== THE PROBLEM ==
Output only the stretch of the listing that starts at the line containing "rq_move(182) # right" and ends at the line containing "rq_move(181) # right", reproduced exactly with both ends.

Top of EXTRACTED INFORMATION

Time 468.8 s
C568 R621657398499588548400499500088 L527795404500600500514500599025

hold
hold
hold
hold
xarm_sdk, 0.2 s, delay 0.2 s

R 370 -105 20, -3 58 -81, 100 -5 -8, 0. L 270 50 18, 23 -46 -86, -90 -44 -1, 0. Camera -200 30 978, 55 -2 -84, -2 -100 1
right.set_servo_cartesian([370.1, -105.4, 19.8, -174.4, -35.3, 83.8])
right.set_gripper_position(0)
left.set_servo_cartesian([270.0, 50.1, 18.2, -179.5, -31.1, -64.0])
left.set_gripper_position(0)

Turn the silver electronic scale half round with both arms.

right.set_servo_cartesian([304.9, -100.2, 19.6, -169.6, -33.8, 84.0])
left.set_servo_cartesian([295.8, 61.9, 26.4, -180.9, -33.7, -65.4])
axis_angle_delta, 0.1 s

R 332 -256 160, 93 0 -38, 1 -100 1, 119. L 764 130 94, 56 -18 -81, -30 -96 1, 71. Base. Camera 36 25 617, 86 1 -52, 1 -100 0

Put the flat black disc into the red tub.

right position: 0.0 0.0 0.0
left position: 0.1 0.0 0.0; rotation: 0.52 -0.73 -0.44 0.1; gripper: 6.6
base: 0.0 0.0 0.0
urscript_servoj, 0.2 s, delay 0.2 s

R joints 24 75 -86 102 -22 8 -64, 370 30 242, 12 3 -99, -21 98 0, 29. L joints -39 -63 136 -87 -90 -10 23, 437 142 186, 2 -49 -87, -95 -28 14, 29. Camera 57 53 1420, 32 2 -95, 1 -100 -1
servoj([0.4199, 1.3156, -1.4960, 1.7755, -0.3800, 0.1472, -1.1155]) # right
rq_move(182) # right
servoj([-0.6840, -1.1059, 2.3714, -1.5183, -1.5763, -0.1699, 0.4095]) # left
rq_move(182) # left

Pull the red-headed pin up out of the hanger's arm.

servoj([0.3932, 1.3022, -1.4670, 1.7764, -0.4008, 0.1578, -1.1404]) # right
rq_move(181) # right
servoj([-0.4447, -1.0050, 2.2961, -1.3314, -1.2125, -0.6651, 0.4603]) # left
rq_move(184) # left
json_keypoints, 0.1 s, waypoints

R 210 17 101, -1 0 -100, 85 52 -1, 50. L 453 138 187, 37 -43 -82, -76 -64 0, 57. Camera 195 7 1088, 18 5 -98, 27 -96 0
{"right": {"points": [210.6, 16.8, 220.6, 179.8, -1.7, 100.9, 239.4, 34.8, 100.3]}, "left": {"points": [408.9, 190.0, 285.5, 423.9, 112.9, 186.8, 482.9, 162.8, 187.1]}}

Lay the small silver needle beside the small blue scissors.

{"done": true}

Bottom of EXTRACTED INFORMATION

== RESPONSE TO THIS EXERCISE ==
rq_move(182) # right
servoj([-0.6840, -1.1059, 2.3714, -1.5183, -1.5763, -0.1699, 0.4095]) # left
rq_move(182) # left

Pull the red-headed pin up out of the hanger's arm.

servoj([0.3932, 1.3022, -1.4670, 1.7764, -0.4008, 0.1578, -1.1404]) # right
rq_move(181) # right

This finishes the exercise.